Sözün özü, Filistin’de özgürlük ve adalet için mücadele edenlere fırsatlar sunan, nadir bir tarihsel anın içindeyiz. İran, Tahran’daki toplantıda Hamas ve Hizbullah’a herhangi bir eyleme başvurmaktan kaçınmayı ve İsrail’in içeriden çökmesine izin vermelerini tavsiye etti. Ben bu yaklaşımı paylaşmıyorum. Bu elbette Filistin’in askeri yoldan özgürleştirmenin şu anda mümkün olduğunu düşündüğüm anlamına gelmiyor. Demek istediğim, Filistin halk direnişini canlandırmanın, Filistinliler ile destekçilerini üzerinde uzlaşılmış bir vizyon ve program etrafında birleştirmenin tam zamanıdır. Yaratılacak bu seferberliğin kökleri, 1918’den beri demokrasi ve kendi kaderini tayin etmek için mücadele eden Filistin ulusal hareketine dayanır.

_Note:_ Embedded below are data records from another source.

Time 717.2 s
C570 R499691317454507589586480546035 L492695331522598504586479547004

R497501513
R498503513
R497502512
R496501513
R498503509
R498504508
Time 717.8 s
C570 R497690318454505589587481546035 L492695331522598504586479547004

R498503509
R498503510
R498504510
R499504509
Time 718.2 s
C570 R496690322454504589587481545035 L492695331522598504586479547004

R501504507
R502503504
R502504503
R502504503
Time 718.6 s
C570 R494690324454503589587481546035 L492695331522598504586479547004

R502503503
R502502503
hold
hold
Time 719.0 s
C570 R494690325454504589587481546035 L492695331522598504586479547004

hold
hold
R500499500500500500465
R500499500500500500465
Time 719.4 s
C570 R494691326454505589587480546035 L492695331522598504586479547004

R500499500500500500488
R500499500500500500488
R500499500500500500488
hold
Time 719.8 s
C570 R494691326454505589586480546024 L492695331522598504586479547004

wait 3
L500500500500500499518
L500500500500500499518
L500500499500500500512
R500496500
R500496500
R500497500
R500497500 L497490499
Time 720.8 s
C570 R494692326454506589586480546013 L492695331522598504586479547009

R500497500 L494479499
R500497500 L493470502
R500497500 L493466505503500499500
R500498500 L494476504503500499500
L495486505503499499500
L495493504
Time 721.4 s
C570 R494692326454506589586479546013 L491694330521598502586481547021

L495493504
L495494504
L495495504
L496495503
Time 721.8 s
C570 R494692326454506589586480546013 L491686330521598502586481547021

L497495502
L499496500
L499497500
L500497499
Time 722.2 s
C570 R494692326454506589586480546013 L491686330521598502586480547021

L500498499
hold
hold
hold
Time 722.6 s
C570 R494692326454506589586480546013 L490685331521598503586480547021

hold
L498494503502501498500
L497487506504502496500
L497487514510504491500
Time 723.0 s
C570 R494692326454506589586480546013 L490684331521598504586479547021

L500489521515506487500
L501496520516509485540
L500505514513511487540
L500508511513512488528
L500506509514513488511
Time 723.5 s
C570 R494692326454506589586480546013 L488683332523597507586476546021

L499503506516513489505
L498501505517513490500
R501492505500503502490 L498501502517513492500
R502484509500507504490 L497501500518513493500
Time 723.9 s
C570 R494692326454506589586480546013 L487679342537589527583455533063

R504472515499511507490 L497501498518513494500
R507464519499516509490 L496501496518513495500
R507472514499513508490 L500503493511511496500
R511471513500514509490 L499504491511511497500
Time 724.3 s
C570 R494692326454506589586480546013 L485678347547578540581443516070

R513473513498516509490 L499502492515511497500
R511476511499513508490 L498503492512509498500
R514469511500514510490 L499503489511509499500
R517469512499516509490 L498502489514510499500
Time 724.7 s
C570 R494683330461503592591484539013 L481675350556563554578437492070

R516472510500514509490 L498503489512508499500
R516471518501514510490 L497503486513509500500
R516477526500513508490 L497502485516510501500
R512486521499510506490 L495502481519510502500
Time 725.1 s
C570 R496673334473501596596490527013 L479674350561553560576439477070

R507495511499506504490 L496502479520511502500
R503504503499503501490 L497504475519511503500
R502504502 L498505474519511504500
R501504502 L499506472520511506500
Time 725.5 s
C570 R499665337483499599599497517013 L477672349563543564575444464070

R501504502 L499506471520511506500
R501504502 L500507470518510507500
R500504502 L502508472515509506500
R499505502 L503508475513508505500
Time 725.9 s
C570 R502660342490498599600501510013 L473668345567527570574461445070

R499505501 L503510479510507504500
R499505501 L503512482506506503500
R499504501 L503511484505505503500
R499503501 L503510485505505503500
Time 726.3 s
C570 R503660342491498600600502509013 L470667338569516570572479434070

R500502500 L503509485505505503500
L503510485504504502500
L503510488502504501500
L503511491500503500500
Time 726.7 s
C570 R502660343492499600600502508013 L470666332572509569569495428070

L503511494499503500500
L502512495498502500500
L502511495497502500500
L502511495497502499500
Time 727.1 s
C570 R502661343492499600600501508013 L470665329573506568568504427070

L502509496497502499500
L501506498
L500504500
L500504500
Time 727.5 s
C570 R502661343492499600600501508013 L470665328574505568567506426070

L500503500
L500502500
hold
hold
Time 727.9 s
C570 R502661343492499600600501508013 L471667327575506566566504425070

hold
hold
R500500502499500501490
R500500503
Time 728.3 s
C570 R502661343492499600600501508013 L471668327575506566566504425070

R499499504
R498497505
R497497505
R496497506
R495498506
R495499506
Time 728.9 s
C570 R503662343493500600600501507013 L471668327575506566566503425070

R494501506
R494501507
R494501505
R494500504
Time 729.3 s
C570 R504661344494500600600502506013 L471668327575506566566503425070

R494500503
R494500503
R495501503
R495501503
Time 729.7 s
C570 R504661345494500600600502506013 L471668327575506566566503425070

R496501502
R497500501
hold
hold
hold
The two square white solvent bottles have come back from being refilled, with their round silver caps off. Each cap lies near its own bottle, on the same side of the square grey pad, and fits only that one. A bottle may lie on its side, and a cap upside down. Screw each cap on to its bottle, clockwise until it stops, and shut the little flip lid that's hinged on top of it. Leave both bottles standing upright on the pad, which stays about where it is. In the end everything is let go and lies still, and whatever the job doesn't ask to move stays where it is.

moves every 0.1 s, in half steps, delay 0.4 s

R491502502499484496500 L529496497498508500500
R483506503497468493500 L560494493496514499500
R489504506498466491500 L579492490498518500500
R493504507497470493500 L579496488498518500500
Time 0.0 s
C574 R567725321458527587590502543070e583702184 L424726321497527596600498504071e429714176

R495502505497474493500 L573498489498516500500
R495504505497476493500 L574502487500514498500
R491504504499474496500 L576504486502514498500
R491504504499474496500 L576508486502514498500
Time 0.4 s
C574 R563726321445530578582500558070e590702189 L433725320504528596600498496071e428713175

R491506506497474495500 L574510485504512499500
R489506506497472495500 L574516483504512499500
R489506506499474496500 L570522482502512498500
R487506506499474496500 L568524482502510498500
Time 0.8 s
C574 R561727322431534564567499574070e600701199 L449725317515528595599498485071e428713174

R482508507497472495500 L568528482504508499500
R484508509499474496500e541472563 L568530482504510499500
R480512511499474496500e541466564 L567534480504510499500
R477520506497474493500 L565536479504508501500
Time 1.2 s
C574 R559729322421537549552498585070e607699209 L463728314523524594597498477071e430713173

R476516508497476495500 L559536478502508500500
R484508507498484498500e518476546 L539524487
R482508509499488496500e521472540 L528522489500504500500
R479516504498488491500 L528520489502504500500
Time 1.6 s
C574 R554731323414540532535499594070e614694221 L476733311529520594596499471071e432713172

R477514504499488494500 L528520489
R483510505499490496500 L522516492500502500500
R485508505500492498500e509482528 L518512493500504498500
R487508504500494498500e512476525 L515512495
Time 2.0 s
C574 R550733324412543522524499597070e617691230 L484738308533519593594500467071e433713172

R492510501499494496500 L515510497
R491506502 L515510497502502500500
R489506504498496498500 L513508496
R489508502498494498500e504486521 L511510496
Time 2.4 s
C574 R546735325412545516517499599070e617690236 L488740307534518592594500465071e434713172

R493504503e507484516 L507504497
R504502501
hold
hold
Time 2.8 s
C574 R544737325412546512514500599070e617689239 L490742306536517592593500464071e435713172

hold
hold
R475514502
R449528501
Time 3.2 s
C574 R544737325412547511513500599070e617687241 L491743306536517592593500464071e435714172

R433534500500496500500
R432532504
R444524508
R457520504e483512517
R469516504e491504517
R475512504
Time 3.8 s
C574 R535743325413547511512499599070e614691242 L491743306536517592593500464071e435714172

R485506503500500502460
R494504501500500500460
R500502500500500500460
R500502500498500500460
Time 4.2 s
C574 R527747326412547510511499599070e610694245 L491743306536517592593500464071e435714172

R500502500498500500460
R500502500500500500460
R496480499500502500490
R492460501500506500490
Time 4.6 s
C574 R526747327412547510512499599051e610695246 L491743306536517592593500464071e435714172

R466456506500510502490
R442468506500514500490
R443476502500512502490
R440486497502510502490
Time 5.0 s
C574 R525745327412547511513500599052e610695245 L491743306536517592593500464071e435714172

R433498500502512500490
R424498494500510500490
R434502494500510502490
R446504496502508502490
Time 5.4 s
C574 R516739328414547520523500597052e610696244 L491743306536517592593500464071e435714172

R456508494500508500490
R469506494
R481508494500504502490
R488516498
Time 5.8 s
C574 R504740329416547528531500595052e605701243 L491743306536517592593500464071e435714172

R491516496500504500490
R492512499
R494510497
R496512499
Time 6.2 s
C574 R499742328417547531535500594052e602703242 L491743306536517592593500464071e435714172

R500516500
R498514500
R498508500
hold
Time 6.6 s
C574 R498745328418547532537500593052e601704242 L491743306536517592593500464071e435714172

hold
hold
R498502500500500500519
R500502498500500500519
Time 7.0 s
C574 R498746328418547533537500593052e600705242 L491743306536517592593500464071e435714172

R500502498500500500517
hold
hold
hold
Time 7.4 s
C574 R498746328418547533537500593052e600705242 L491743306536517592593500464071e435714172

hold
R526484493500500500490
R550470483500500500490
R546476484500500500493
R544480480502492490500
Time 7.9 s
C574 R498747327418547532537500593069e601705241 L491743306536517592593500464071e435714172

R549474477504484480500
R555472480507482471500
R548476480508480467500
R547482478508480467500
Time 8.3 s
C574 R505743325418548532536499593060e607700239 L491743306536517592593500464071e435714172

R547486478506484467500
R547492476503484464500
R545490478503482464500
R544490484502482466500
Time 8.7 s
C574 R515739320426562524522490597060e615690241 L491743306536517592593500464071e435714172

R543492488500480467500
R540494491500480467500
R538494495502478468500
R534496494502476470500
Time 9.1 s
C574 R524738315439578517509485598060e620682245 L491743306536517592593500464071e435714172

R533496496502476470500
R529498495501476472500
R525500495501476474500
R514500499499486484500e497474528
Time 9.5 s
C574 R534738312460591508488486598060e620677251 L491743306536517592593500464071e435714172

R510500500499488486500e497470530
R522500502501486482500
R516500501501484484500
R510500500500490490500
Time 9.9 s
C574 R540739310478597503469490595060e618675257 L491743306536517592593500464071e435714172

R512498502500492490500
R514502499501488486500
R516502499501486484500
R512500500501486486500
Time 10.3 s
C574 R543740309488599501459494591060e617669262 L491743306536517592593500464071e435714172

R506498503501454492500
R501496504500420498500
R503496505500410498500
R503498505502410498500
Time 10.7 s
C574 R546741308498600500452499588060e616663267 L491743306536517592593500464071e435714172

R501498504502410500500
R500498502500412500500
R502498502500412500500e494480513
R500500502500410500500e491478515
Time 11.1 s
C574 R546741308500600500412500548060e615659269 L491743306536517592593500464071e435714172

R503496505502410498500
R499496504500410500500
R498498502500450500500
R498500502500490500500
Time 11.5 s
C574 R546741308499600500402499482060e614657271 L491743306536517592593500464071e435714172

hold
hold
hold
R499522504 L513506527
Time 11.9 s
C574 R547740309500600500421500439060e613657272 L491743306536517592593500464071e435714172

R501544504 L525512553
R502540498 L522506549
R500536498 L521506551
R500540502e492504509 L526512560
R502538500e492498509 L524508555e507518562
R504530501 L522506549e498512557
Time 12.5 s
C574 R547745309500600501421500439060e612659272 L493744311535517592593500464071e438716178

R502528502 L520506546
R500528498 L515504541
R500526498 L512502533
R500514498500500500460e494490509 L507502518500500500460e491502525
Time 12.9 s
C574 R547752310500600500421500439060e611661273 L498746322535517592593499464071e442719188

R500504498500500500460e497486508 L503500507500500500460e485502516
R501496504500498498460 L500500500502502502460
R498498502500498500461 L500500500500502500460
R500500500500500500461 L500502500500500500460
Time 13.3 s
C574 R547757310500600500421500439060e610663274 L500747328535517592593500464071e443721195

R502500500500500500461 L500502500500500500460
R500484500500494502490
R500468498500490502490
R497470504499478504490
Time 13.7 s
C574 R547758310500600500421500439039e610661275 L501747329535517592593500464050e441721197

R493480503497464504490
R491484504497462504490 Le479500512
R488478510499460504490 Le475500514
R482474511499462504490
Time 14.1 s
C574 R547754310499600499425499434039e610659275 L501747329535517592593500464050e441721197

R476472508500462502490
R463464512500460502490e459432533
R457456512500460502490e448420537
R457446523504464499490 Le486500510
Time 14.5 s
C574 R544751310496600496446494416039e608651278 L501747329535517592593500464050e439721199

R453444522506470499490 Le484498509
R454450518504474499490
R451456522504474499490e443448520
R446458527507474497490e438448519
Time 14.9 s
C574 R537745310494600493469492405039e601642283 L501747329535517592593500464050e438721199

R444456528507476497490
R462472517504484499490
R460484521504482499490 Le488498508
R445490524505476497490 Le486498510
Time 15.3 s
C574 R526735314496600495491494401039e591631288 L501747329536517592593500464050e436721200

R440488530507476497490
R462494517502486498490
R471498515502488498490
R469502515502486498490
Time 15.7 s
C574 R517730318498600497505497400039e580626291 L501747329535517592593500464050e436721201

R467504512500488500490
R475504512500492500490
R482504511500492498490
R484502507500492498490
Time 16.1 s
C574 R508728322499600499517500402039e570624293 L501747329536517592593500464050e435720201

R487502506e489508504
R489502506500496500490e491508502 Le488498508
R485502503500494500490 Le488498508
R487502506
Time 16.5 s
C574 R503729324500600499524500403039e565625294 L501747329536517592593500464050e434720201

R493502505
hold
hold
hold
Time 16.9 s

Geleceğin özgür ve Siyonizmden arındırılmış Filistin’i şimdilik hayalî görülebilir. Ancak Hayalî İsrail’in aksine, bu, azıcık ahlâkı olan herkesi tüm dünyada ayağa kaldırabilme şansına sahiptir. Ayrıca şu anda tarihsel Filistin’de yaşayan ya da oradan sürülen herkes – dünyanın dört bir yanındaki Filistinli mülteciler için – güvenli bir yer sağlayacaktır.